Printing the sampler’s progress

You might want to monitor the progress of the sampler in your terminal while it runs. There are several modules out there that can help you make shiny progress bars (e.g., are progressbar and clint), but it’s straightforward to implement a simple progress counter yourself.

The solution here is very similar to the incremental saving snippet. For example, to display the current percentage:

nsteps = 5000
for i, result in enumerate(sampler.sample(p0, iterations=nsteps)):
    if (i+1) % 100 == 0:
        print("{0:5.1%}".format(float(i) / nsteps))

Or, to display a rudimentary progress bar that updates iteself on a single line:

import sys

nsteps = 5000
width = 30
for i, result in enumerate(sampler.sample(p0, iterations=nsteps)):
    n = int((width+1) * float(i) / nsteps)
    sys.stdout.write("\r[{0}{1}]".format('#' * n, ' ' * (width - n)))
sys.stdout.write("\n")

Multiprocessing

In principle, running emcee in parallel is as simple instantiating an EnsembleSampler object with the threads argument set to an integer greater than 1:

sampler = emcee.EnsembleSampler(nwalkers, ndim, lnpostfn, threads=15)

In practice, the parallelization is implemented using the built in Python multiprocessing module. With this comes a few constraints. In particular, both lnpostfn and args must be pickleable. The exceptions thrown while using multiprocessing can be quite cryptic and even though we’ve tried to make this feature as user-friendly as possible, it can sometimes cause some headaches. One useful debugging tactic is to try running with 1 thread if your processes start to crash. This will generally provide much more illuminating error messages than in the parallel case. Note that the parallelized EnsembleSampler object is not pickleable. Therefore, if it (or an object that contains it) is passed to lnpostfn when multiprocessing is turned on, the code will fail.

It is also important to note that the multiprocessing module works by spawning a large number of new python processes and running the code in isolation within those processes. This means that there is a significant amount of overhead involved at each step of the parallelization process. With this in mind, it is not surprising that running a simple problem like the quickstart example in parallel will run much slower than the equivalent serial code. If your log-probability function takes a significant amount of time (> 1 second or so) to compute then using the parallel sampler actually provides significant speed gains.

Arbitrary metadata blobs

Added in version 1.1.0

Imagine that your log-probability function involves an extremely computationally expensive numerical simulation starting from initial conditions parameterized by the position of the walker in parameter space. Then you have to compare the results of your simulation by projecting into data space (predicting you data) and computing something like a chi-squared scalar in this space. After you run MCMC, you might want to visualize the draws from your probability function in data space by over-plotting samples on your data points. It is obviously unreasonable to recompute all the simulations for all the initial conditions that you want to display as a part of your post-processing—especially since you already computed all of them before! Instead, it would be ideal to be able to store realizations associated with each step in the MCMC and then just display those after the fact. This is possible using the “arbitrary blob” pattern.

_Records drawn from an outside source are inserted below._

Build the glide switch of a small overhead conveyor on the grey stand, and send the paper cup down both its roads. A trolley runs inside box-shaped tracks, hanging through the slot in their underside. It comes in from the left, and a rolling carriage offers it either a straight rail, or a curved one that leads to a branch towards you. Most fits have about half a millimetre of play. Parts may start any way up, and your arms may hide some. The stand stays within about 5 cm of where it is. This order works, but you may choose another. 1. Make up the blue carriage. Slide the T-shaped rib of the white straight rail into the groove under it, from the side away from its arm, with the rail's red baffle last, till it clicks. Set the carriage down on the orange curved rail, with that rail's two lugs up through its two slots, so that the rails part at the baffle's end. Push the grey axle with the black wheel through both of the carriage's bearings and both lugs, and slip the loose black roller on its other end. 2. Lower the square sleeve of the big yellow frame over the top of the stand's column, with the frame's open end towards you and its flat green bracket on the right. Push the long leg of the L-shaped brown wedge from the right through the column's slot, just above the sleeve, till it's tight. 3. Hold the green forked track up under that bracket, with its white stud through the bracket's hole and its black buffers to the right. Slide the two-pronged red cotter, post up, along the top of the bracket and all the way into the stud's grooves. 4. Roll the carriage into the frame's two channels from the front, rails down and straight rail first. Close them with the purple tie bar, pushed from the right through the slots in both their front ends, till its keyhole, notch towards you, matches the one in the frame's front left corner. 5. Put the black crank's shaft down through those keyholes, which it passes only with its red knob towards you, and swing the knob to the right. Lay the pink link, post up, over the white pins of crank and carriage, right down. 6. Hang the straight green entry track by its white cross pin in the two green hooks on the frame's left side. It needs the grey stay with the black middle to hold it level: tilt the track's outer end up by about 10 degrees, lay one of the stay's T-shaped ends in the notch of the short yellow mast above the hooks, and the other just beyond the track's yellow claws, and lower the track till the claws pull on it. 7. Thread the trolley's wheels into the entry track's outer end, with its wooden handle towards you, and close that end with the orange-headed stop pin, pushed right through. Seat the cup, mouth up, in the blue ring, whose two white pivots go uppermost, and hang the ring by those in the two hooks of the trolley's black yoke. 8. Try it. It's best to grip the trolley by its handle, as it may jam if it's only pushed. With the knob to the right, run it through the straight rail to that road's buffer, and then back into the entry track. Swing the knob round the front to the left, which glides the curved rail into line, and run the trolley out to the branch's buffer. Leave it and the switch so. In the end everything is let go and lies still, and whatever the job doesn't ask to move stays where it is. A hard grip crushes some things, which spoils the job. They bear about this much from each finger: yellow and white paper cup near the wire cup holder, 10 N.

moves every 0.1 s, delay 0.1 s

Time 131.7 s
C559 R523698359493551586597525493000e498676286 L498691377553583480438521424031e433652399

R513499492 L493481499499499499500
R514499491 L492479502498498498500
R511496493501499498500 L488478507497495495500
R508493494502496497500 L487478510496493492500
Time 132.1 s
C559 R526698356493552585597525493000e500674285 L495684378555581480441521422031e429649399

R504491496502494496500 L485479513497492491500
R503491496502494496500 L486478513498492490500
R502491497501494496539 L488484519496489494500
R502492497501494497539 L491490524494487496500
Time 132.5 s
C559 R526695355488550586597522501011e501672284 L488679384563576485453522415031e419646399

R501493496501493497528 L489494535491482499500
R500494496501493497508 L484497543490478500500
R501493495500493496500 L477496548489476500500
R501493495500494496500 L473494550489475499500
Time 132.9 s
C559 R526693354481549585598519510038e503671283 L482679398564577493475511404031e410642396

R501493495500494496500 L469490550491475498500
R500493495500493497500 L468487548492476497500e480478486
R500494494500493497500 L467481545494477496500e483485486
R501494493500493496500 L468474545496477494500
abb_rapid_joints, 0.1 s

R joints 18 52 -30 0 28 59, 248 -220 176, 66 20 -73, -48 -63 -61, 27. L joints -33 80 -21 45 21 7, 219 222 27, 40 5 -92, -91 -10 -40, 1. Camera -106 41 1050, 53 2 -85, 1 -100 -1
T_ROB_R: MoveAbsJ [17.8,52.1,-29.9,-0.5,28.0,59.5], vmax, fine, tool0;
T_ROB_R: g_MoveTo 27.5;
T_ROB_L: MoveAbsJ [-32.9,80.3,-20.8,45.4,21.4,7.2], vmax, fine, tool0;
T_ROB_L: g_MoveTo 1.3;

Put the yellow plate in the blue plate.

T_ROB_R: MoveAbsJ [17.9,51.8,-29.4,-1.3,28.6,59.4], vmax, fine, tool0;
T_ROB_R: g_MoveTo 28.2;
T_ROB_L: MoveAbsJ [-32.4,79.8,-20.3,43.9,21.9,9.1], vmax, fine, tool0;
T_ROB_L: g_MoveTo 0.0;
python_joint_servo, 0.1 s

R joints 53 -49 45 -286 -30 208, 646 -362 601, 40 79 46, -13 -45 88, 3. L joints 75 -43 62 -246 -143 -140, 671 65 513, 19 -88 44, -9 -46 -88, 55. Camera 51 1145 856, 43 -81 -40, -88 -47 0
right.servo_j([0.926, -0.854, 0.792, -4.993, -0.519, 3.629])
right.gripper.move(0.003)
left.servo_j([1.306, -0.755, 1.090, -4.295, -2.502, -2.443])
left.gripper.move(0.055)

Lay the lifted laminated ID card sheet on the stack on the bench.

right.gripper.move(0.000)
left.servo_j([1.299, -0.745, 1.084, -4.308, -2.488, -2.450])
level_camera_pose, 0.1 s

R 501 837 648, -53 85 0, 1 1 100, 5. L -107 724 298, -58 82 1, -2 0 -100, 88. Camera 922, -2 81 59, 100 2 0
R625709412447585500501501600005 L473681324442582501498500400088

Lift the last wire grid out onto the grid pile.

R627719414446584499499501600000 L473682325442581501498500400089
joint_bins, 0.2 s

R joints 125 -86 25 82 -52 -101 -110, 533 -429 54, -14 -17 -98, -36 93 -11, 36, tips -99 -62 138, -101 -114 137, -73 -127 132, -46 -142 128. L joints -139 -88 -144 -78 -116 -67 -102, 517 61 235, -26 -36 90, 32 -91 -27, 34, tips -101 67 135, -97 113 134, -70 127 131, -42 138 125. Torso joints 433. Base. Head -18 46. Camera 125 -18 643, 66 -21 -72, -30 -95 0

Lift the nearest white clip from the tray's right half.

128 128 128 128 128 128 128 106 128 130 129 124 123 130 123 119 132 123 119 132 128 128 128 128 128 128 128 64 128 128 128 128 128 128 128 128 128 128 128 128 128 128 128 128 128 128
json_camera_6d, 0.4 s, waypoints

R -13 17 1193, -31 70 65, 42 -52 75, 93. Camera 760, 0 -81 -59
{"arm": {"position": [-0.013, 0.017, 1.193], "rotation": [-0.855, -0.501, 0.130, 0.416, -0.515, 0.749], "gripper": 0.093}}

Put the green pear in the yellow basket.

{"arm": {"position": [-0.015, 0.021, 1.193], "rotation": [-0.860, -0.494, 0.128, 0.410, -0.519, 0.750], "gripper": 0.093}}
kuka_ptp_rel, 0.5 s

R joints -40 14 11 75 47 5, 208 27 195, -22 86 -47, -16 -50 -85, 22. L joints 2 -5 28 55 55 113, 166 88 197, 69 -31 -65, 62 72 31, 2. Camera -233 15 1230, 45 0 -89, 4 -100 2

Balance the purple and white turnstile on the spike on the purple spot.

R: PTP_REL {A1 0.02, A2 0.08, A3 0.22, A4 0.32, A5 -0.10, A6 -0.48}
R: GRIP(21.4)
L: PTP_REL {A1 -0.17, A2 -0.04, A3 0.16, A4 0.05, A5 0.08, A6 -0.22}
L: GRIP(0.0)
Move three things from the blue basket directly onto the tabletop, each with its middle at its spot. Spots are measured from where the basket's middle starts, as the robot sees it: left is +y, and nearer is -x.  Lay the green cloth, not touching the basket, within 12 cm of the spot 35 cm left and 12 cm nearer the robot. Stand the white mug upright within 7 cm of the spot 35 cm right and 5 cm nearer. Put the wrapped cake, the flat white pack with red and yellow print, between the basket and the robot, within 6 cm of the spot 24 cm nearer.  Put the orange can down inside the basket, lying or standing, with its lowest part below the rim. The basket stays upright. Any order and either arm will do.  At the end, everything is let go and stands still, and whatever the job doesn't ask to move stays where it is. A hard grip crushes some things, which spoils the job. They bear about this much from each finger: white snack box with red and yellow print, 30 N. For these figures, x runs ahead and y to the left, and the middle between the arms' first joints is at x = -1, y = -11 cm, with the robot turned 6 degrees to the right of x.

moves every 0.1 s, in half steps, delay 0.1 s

To use blobs, you just need to modify your log-probability function to return a second argument (this can be any arbitrary Python object). Then, the sampler object will have an attribute (called EnsembleSampler.blobs) that is a list (of length niterations) of lists (of length nwalkers) containing all the accepted blobs associated with the walker positions in EnsembleSampler.chain.

As an absolutely trivial example, let’s say that we wanted to store the sum of cubes of the input parameters as a string at each position in the chain. To do this we could simply sample a function like:

def lnprobfn(p):
    return -0.5 * np.sum(p ** 2), str(np.sum(p ** 3))

It is important to note that by returning two values from our log-probability function, we also change the output of EnsembleSampler.sample() and EnsembleSampler.run_mcmc() to return 4 values (position, probability, random number generator state and blobs) instead of just the first three.

Using MPI to distribute the computations

Added in version 1.2.0

The standard implementation of emcee relies on the multiprocessing module to parallelize tasks. This works well on a single machine with multiple cores but it is sometimes useful to distribute the computation across a larger cluster. To do this, we need to do something a little bit more sophisticated using the mpi4py module. Below, we’ll implement an example similar to the quickstart using MPI but first you’ll need to install mpi4py.

The utils.MPIPool object provides most of the needed functionality so we’ll start by importing that and the other needed modules:

import sys
import numpy as np
import emcee
from emcee.utils import MPIPool

This time, we’ll just sample a simple isotropic Gaussian (remember that the emcee algorithm doesn’t care about covariances between parameters because it is affine-invariant):

ndim = 50
nwalkers = 250
p0 = [np.random.rand(ndim) for i in xrange(nwalkers)]

def lnprob(x):
    return -0.5 * np.sum(x ** 2)

Now, this is where things start to change:

pool = MPIPool()
if not pool.is_master():
    pool.wait()
    sys.exit(0)

First, we’re initializing the pool object and then—if the process isn’t running as master—we wait for instructions and then exit. Then, we can set up the sampler providing this pool object to do the parallelization:

sampler = emcee.EnsembleSampler(nwalkers, ndim, lnprob, pool=pool)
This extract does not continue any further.